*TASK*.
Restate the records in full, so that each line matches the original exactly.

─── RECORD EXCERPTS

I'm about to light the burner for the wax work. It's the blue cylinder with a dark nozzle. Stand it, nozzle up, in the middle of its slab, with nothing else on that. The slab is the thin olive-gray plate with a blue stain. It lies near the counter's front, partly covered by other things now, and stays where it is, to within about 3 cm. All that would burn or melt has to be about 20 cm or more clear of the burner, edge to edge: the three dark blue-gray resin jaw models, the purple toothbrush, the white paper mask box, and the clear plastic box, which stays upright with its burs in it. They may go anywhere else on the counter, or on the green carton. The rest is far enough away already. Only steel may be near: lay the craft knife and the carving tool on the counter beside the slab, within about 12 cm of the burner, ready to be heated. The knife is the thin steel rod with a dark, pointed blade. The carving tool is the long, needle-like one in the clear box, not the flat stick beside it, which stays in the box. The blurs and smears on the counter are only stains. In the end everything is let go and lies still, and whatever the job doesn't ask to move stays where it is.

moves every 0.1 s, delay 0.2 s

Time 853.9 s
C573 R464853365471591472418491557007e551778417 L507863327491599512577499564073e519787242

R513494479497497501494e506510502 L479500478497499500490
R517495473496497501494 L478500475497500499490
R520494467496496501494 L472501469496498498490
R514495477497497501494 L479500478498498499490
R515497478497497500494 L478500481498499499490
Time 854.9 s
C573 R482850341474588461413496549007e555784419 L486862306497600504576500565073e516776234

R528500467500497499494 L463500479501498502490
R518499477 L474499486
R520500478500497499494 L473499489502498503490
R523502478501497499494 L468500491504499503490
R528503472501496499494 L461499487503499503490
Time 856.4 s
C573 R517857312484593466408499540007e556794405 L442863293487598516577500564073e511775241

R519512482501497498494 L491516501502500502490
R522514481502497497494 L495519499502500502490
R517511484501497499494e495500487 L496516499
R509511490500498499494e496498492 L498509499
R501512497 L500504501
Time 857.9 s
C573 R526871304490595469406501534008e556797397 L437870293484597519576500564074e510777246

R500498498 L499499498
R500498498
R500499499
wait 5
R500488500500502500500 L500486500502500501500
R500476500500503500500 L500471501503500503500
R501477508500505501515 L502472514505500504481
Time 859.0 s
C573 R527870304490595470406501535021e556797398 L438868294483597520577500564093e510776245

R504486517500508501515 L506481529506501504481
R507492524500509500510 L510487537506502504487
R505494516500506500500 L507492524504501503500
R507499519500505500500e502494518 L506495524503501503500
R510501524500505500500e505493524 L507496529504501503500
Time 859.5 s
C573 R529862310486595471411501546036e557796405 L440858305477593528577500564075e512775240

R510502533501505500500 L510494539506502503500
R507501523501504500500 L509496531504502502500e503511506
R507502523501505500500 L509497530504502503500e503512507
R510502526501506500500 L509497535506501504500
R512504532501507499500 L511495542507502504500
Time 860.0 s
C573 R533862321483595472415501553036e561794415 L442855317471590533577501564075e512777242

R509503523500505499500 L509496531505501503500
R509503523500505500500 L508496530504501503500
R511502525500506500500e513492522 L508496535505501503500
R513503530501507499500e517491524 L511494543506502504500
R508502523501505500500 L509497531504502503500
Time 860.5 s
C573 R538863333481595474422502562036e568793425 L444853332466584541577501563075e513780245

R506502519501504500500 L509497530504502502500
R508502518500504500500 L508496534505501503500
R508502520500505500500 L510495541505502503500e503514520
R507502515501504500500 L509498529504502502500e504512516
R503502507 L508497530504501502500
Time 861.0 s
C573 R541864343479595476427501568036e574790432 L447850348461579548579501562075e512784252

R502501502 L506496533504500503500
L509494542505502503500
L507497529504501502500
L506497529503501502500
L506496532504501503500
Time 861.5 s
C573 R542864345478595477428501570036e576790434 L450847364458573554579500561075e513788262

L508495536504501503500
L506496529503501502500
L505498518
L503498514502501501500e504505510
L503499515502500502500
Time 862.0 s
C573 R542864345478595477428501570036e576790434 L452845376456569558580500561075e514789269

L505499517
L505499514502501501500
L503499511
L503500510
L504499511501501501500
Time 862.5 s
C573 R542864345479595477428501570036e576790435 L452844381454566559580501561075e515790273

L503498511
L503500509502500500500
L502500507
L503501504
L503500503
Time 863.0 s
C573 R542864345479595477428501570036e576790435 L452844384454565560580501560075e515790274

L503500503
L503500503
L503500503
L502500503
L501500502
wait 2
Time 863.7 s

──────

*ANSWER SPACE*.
I'm about to light the burner for the wax work. It's the blue cylinder with a dark nozzle. Stand it, nozzle up, in the middle of its slab, with nothing else on that. The slab is the thin olive-gray plate with a blue stain. It lies near the counter's front, partly covered by other things now, and stays where it is, to within about 3 cm. All that would burn or melt has to be about 20 cm or more clear of the burner, edge to edge: the three dark blue-gray resin jaw models, the purple toothbrush, the white paper mask box, and the clear plastic box, which stays upright with its burs in it. They may go anywhere else on the counter, or on the green carton. The rest is far enough away already. Only steel may be near: lay the craft knife and the carving tool on the counter beside the slab, within about 12 cm of the burner, ready to be heated. The knife is the thin steel rod with a dark, pointed blade. The carving tool is the long, needle-like one in the clear box, not the flat stick beside it, which stays in the box. The blurs and smears on the counter are only stains. In the end everything is let go and lies still, and whatever the job doesn't ask to move stays where it is.

moves every 0.1 s, delay 0.2 s

Time 853.9 s
C573 R464853365471591472418491557007e551778417 L507863327491599512577499564073e519787242

R513494479497497501494e506510502 L479500478497499500490
R517495473496497501494 L478500475497500499490
R520494467496496501494 L472501469496498498490
R514495477497497501494 L479500478498498499490
R515497478497497500494 L478500481498499499490
Time 854.9 s
C573 R482850341474588461413496549007e555784419 L486862306497600504576500565073e516776234

R528500467500497499494 L463500479501498502490
R518499477 L474499486
R520500478500497499494 L473499489502498503490
R523502478501497499494 L468500491504499503490
R528503472501496499494 L461499487503499503490
Time 856.4 s
C573 R517857312484593466408499540007e556794405 L442863293487598516577500564073e511775241

R519512482501497498494 L491516501502500502490
R522514481502497497494 L495519499502500502490
R517511484501497499494e495500487 L496516499
R509511490500498499494e496498492 L498509499
R501512497 L500504501
Time 857.9 s
C573 R526871304490595469406501534008e556797397 L437870293484597519576500564074e510777246

R500498498 L499499498
R500498498
R500499499
wait 5
R500488500500502500500 L500486500502500501500
R500476500500503500500 L500471501503500503500
R501477508500505501515 L502472514505500504481
Time 859.0 s
C573 R527870304490595470406501535021e556797398 L438868294483597520577500564093e510776245

R504486517500508501515 L506481529506501504481
R507492524500509500510 L510487537506502504487
R505494516500506500500 L507492524504501503500
R507499519500505500500e502494518 L506495524503501503500
R510501524500505500500e505493524 L507496529504501503500
Time 859.5 s
C573 R529862310486595471411501546036e557796405 L440858305477593528577500564075e512775240

R510502533501505500500 L510494539506502503500
R507501523501504500500 L509496531504502502500e503511506
R507502523501505500500 L509497530504502503500e503512507
R510502526501506500500 L509497535506501504500
R512504532501507499500 L511495542507502504500
Time 860.0 s
C573 R533862321483595472415501553036e561794415 L442855317471590533577501564075e512777242

R509503523500505499500 L509496531505501503500
R509503523500505500500 L508496530504501503500
R511502525500506500500e513492522 L508496535505501503500
R513503530501507499500e517491524 L511494543506502504500
R508502523501505500500 L509497531504502503500
Time 860.5 s
C573 R538863333481595474422502562036e568793425 L444853332466584541577501563075e513780245

R506502519501504500500 L509497530504502502500
R508502518500504500500 L508496534505501503500
R508502520500505500500 L510495541505502503500e503514520
R507502515501504500500 L509498529504502502500e504512516
R503502507 L508497530504501502500
Time 861.0 s
C573 R541864343479595476427501568036e574790432 L447850348461579548579501562075e512784252

R502501502 L506496533504500503500
L509494542505502503500
L507497529504501502500
L506497529503501502500
L506496532504501503500
Time 861.5 s
C573 R542864345478595477428501570036e576790434 L450847364458573554579500561075e513788262

L508495536504501503500
L506496529503501502500
L505498518
L503498514502501501500e504505510
L503499515502500502500
Time 862.0 s
C573 R542864345478595477428501570036e576790434 L452845376456569558580500561075e514789269

L505499517
L505499514502501501500
L503499511
L503500510
L504499511501501501500
Time 862.5 s
C573 R542864345479595477428501570036e576790435 L452844381454566559580501561075e515790273

L503498511
L503500509502500500500
L502500507
L503501504
L503500503
Time 863.0 s
C573 R542864345479595477428501570036e576790435 L452844384454565560580501560075e515790274

L503500503
L503500503
L503500503
L502500503
L501500502
wait 2
Time 863.7 s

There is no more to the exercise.